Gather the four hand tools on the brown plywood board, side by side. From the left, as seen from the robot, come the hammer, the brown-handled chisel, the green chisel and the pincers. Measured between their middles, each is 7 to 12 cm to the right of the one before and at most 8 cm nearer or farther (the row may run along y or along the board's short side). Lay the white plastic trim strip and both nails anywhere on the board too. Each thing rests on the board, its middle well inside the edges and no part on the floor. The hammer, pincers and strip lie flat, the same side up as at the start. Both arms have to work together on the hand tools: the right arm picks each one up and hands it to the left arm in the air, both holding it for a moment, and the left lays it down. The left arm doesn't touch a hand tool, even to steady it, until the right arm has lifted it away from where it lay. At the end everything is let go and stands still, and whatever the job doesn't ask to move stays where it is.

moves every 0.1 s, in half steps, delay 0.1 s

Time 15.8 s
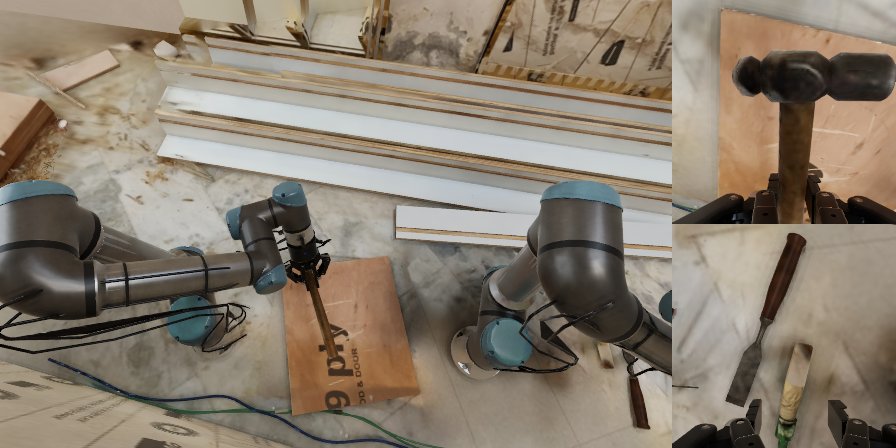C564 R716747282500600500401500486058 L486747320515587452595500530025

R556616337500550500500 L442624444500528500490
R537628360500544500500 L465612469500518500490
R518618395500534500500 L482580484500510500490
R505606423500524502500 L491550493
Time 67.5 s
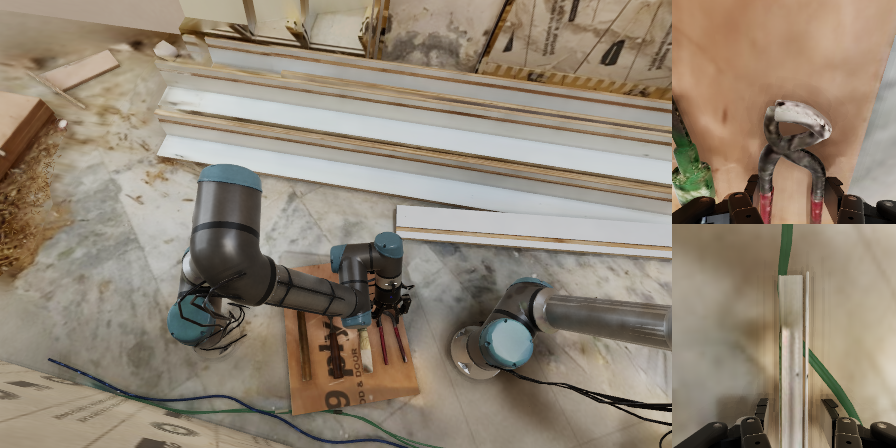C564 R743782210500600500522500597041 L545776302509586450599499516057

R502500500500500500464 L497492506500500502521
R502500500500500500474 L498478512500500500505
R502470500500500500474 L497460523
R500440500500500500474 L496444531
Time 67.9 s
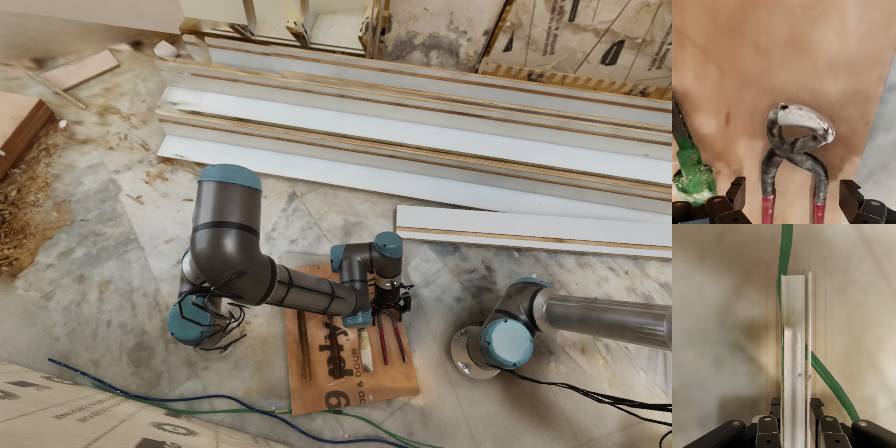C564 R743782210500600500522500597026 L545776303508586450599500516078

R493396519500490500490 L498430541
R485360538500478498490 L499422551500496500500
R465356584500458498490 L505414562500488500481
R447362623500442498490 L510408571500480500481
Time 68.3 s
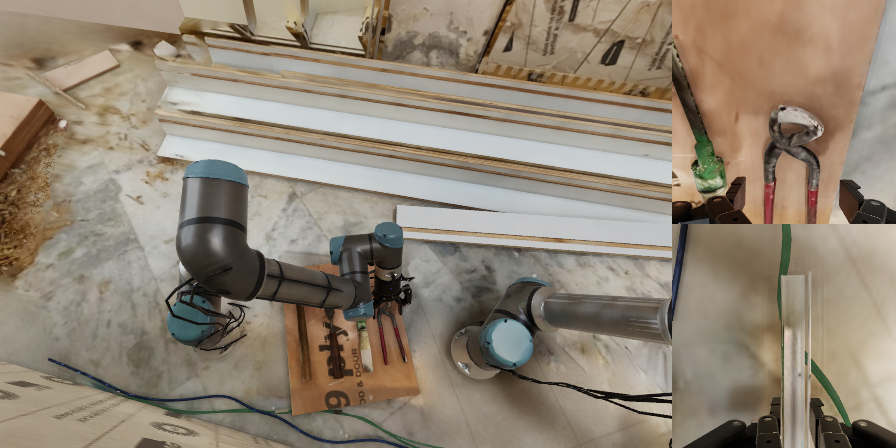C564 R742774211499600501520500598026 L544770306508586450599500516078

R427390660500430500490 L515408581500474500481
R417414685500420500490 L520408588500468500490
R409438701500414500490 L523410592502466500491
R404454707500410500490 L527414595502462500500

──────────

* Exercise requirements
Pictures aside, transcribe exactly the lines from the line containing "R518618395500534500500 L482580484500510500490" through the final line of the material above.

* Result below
R518618395500534500500 L482580484500510500490
R505606423500524502500 L491550493
Time 67.5 s
C564 R743782210500600500522500597041 L545776302509586450599499516057

R502500500500500500464 L497492506500500502521
R502500500500500500474 L498478512500500500505
R502470500500500500474 L497460523
R500440500500500500474 L496444531
Time 67.9 s
C564 R743782210500600500522500597026 L545776303508586450599500516078

R493396519500490500490 L498430541
R485360538500478498490 L499422551500496500500
R465356584500458498490 L505414562500488500481
R447362623500442498490 L510408571500480500481
Time 68.3 s
C564 R742774211499600501520500598026 L544770306508586450599500516078

R427390660500430500490 L515408581500474500481
R417414685500420500490 L520408588500468500490
R409438701500414500490 L523410592502466500491
R404454707500410500490 L527414595502462500500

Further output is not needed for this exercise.